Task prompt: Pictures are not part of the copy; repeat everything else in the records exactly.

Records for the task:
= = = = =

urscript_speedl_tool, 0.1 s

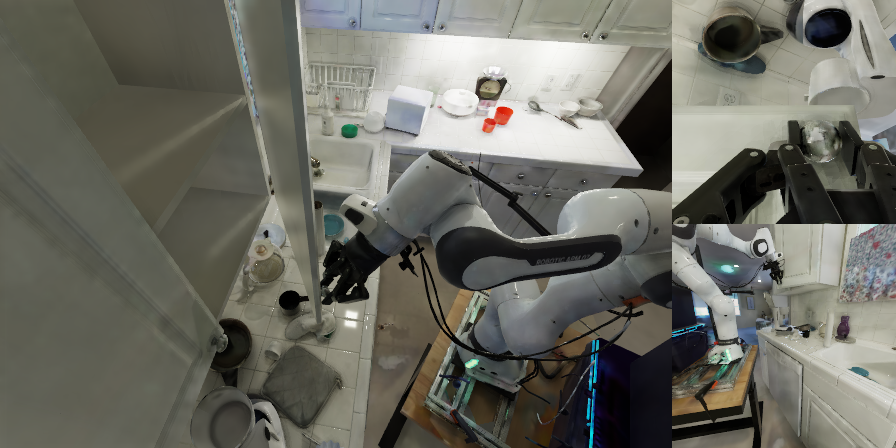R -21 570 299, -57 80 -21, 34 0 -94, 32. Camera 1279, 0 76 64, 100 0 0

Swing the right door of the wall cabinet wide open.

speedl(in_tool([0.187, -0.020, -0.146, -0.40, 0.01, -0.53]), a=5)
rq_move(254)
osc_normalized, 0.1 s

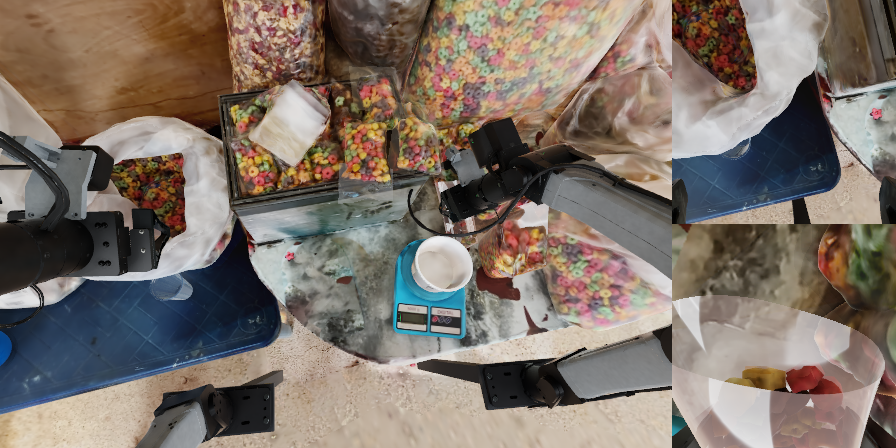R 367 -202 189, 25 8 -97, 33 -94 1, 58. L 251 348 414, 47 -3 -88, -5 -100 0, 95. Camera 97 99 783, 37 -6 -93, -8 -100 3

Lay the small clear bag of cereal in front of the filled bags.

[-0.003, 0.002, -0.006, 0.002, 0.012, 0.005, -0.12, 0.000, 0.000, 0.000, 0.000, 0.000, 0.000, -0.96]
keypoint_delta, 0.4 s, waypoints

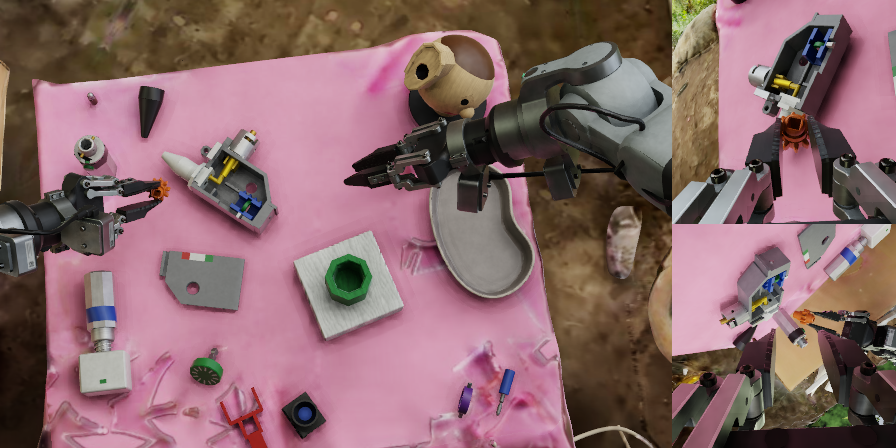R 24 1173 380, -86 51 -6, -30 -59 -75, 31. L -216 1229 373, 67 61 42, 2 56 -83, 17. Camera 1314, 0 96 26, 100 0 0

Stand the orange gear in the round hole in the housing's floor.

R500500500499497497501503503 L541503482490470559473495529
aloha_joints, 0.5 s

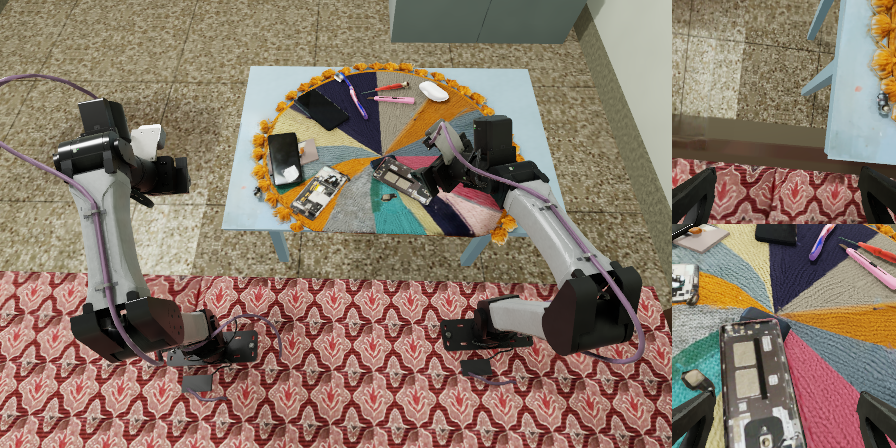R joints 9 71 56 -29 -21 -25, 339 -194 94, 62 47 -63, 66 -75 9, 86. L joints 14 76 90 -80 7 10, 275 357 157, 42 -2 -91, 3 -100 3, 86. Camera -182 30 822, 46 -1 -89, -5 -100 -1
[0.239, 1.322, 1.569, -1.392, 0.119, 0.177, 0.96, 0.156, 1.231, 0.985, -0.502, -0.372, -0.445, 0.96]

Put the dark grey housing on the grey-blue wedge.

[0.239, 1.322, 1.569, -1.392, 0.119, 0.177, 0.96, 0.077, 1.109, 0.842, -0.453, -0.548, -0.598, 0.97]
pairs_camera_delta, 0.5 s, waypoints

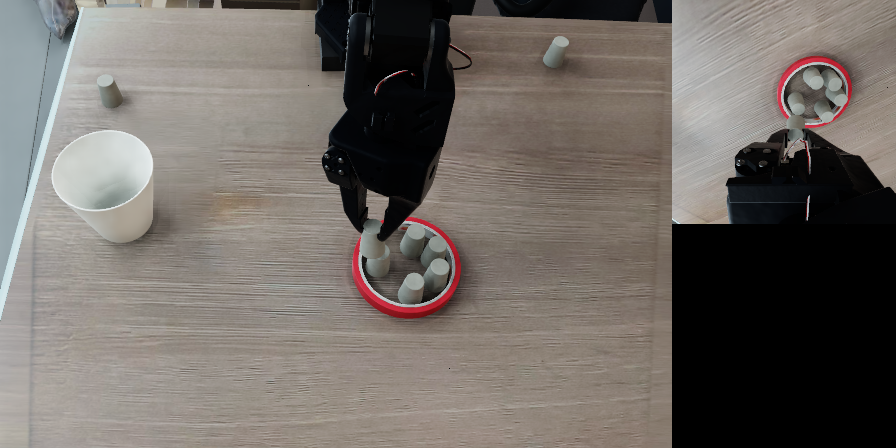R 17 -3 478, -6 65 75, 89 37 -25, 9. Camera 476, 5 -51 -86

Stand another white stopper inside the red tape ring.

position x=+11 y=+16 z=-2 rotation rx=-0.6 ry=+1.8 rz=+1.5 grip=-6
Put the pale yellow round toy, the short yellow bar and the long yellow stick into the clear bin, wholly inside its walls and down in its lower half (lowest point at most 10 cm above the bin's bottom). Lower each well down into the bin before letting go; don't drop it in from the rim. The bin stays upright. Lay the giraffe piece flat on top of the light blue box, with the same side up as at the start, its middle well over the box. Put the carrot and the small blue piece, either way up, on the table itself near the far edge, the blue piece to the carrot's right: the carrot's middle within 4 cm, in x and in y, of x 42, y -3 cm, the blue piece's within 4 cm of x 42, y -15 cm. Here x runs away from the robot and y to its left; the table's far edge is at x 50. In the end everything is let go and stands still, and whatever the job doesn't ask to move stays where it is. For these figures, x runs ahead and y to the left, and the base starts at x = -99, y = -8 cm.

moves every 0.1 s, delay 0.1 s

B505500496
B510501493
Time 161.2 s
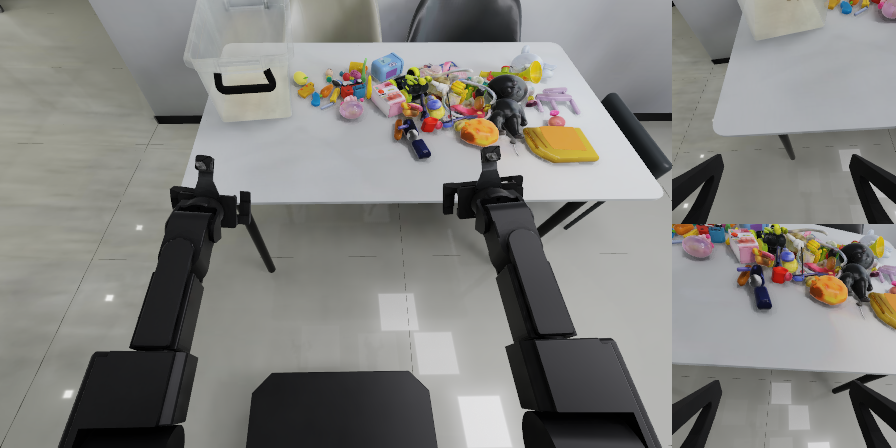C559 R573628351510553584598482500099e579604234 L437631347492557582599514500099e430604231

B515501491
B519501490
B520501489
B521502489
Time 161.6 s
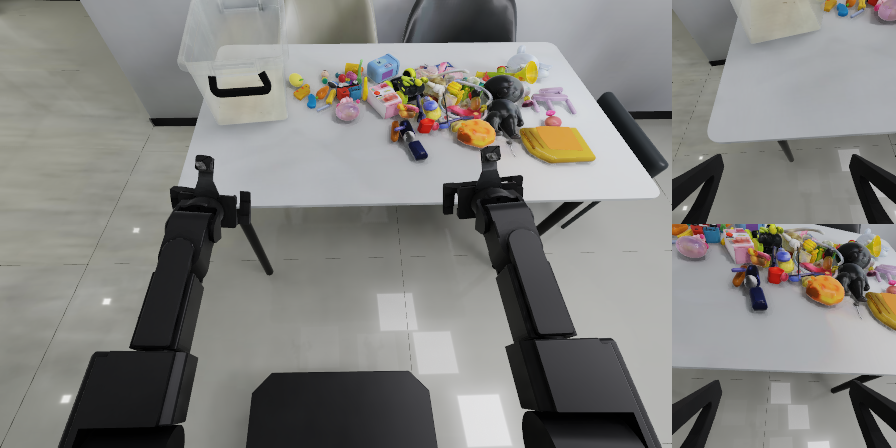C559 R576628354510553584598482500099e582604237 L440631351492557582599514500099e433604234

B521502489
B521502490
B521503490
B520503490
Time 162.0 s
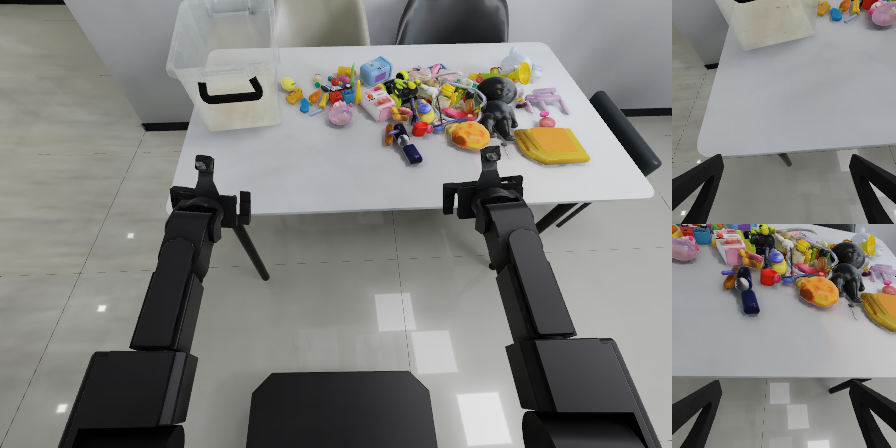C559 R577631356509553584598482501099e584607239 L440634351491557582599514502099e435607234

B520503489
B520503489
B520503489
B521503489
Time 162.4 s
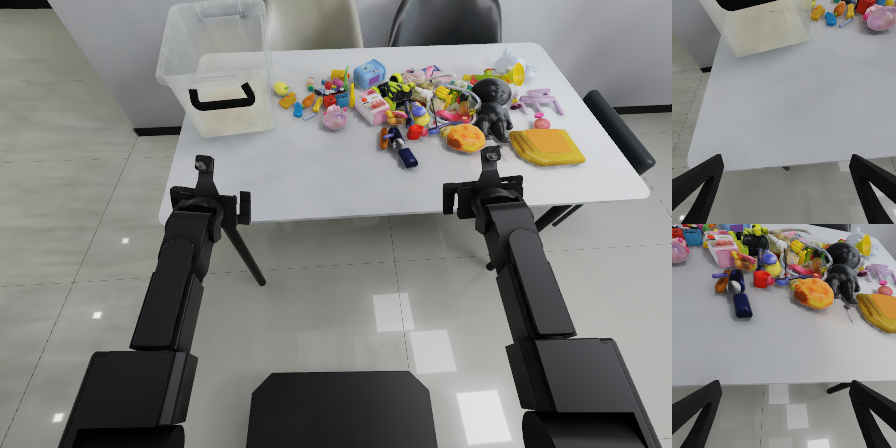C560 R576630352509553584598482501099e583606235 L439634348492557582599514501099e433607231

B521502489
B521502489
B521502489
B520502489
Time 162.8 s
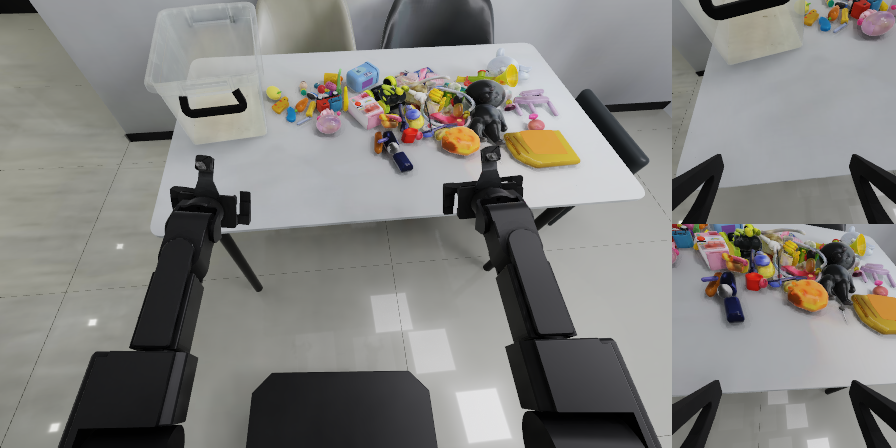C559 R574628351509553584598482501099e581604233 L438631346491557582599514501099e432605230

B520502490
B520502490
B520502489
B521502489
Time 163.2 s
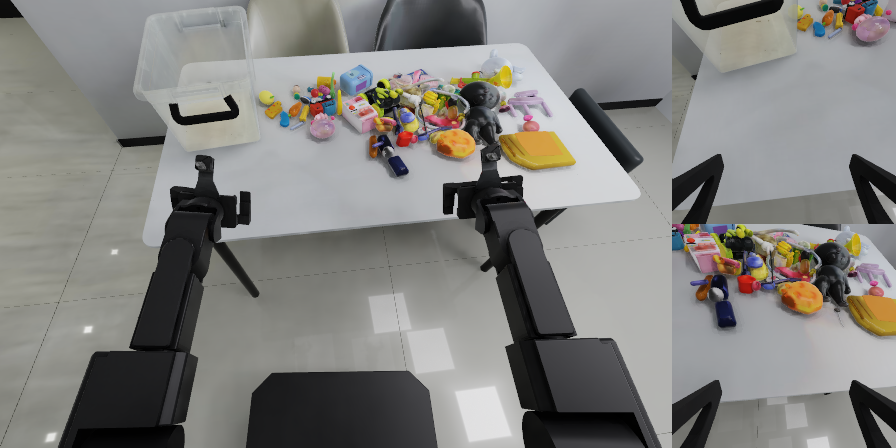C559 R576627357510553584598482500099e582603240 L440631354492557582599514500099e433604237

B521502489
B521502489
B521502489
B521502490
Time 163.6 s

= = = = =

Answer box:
urscript_speedl_tool, 0.1 s

R -21 570 299, -57 80 -21, 34 0 -94, 32. Camera 1279, 0 76 64, 100 0 0

Swing the right door of the wall cabinet wide open.

speedl(in_tool([0.187, -0.020, -0.146, -0.40, 0.01, -0.53]), a=5)
rq_move(254)
osc_normalized, 0.1 s

R 367 -202 189, 25 8 -97, 33 -94 1, 58. L 251 348 414, 47 -3 -88, -5 -100 0, 95. Camera 97 99 783, 37 -6 -93, -8 -100 3

Lay the small clear bag of cereal in front of the filled bags.

[-0.003, 0.002, -0.006, 0.002, 0.012, 0.005, -0.12, 0.000, 0.000, 0.000, 0.000, 0.000, 0.000, -0.96]
keypoint_delta, 0.4 s, waypoints

R 24 1173 380, -86 51 -6, -30 -59 -75, 31. L -216 1229 373, 67 61 42, 2 56 -83, 17. Camera 1314, 0 96 26, 100 0 0

Stand the orange gear in the round hole in the housing's floor.

R500500500499497497501503503 L541503482490470559473495529
aloha_joints, 0.5 s

R joints 9 71 56 -29 -21 -25, 339 -194 94, 62 47 -63, 66 -75 9, 86. L joints 14 76 90 -80 7 10, 275 357 157, 42 -2 -91, 3 -100 3, 86. Camera -182 30 822, 46 -1 -89, -5 -100 -1
[0.239, 1.322, 1.569, -1.392, 0.119, 0.177, 0.96, 0.156, 1.231, 0.985, -0.502, -0.372, -0.445, 0.96]

Put the dark grey housing on the grey-blue wedge.

[0.239, 1.322, 1.569, -1.392, 0.119, 0.177, 0.96, 0.077, 1.109, 0.842, -0.453, -0.548, -0.598, 0.97]
pairs_camera_delta, 0.5 s, waypoints

R 17 -3 478, -6 65 75, 89 37 -25, 9. Camera 476, 5 -51 -86

Stand another white stopper inside the red tape ring.

position x=+11 y=+16 z=-2 rotation rx=-0.6 ry=+1.8 rz=+1.5 grip=-6
Put the pale yellow round toy, the short yellow bar and the long yellow stick into the clear bin, wholly inside its walls and down in its lower half (lowest point at most 10 cm above the bin's bottom). Lower each well down into the bin before letting go; don't drop it in from the rim. The bin stays upright. Lay the giraffe piece flat on top of the light blue box, with the same side up as at the start, its middle well over the box. Put the carrot and the small blue piece, either way up, on the table itself near the far edge, the blue piece to the carrot's right: the carrot's middle within 4 cm, in x and in y, of x 42, y -3 cm, the blue piece's within 4 cm of x 42, y -15 cm. Here x runs away from the robot and y to its left; the table's far edge is at x 50. In the end everything is let go and stands still, and whatever the job doesn't ask to move stays where it is. For these figures, x runs ahead and y to the left, and the base starts at x = -99, y = -8 cm.

moves every 0.1 s, delay 0.1 s

B505500496
B510501493
Time 161.2 s
C559 R573628351510553584598482500099e579604234 L437631347492557582599514500099e430604231

B515501491
B519501490
B520501489
B521502489
Time 161.6 s
C559 R576628354510553584598482500099e582604237 L440631351492557582599514500099e433604234

B521502489
B521502490
B521503490
B520503490
Time 162.0 s
C559 R577631356509553584598482501099e584607239 L440634351491557582599514502099e435607234

B520503489
B520503489
B520503489
B521503489
Time 162.4 s
C560 R576630352509553584598482501099e583606235 L439634348492557582599514501099e433607231

B521502489
B521502489
B521502489
B520502489
Time 162.8 s
C559 R574628351509553584598482501099e581604233 L438631346491557582599514501099e432605230

B520502490
B520502490
B520502489
B521502489
Time 163.2 s
C559 R576627357510553584598482500099e582603240 L440631354492557582599514500099e433604237

B521502489
B521502489
B521502489
B521502490
Time 163.6 s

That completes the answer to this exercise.